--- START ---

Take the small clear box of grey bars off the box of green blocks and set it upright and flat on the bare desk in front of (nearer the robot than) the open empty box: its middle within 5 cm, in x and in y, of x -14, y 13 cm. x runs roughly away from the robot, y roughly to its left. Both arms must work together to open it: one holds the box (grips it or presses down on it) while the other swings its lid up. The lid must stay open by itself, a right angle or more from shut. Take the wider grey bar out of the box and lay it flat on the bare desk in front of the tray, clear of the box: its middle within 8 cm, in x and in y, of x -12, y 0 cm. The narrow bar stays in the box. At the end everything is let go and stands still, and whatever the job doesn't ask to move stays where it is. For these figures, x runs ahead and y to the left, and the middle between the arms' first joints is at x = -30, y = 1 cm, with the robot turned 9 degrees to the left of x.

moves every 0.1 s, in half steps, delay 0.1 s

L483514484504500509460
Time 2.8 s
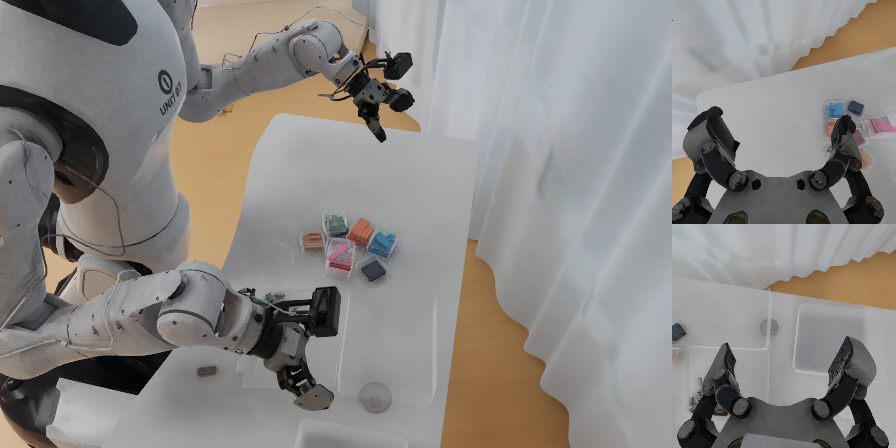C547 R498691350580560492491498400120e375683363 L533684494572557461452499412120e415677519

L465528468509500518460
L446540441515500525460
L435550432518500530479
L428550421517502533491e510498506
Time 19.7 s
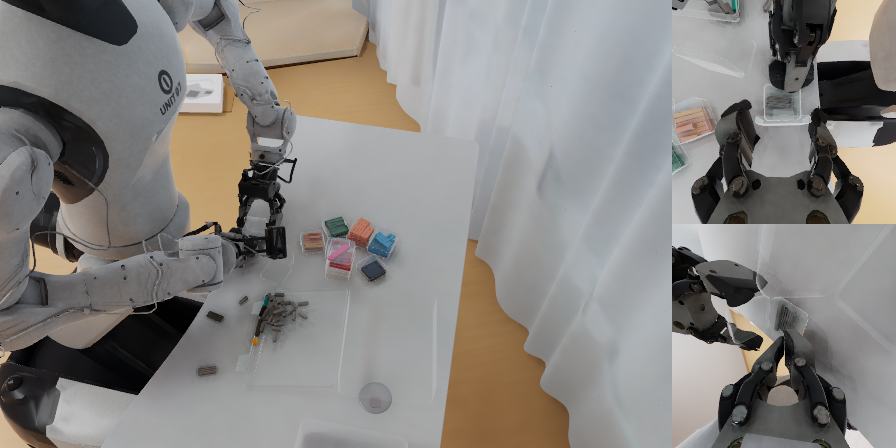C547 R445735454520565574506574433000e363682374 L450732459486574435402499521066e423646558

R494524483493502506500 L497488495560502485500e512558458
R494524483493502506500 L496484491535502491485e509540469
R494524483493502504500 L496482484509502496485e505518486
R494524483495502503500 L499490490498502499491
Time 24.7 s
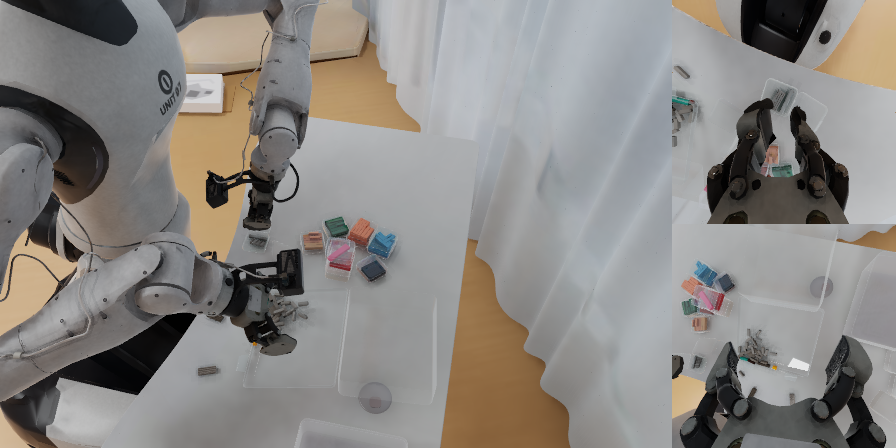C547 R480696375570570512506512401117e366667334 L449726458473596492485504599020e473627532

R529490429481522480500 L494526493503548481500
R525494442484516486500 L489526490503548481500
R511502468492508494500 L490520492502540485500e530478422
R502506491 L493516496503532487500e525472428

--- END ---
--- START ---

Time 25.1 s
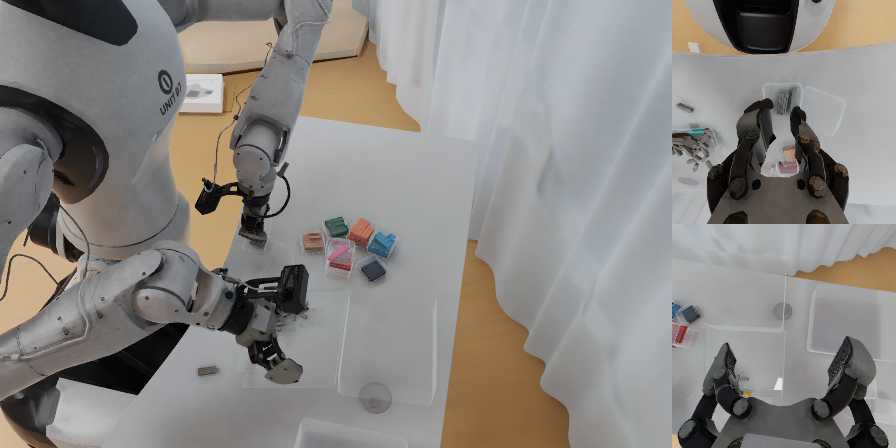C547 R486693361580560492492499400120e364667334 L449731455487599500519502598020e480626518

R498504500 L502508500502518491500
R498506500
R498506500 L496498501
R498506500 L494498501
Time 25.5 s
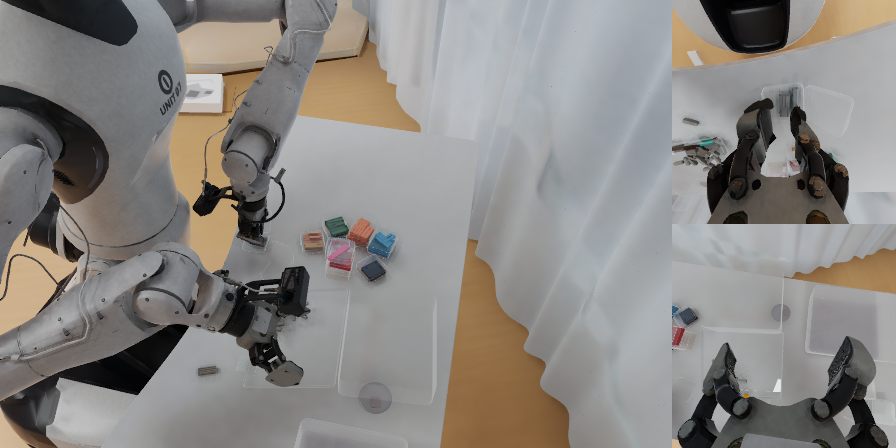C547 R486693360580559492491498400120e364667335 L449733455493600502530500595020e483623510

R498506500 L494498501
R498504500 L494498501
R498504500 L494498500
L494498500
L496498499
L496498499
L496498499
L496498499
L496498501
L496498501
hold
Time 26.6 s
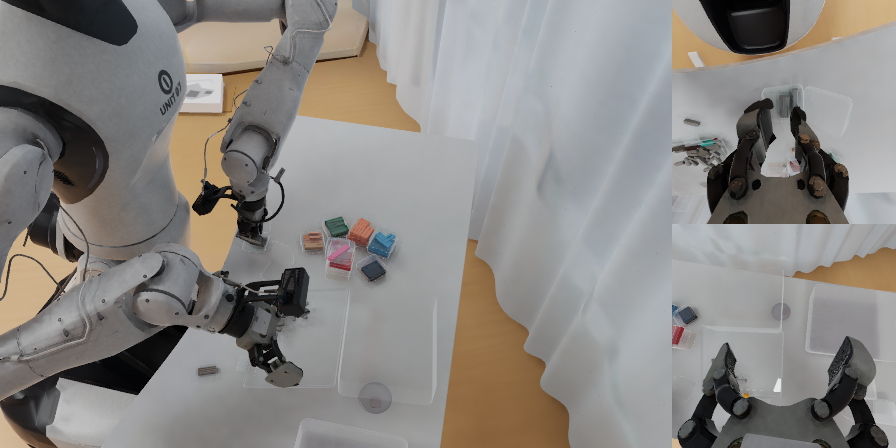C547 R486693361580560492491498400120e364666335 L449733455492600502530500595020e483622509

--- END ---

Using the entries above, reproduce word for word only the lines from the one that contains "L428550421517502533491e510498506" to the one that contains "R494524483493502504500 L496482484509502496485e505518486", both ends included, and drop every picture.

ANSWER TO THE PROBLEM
L428550421517502533491e510498506
Time 19.7 s
C547 R445735454520565574506574433000e363682374 L450732459486574435402499521066e423646558

R494524483493502506500 L497488495560502485500e512558458
R494524483493502506500 L496484491535502491485e509540469
R494524483493502504500 L496482484509502496485e505518486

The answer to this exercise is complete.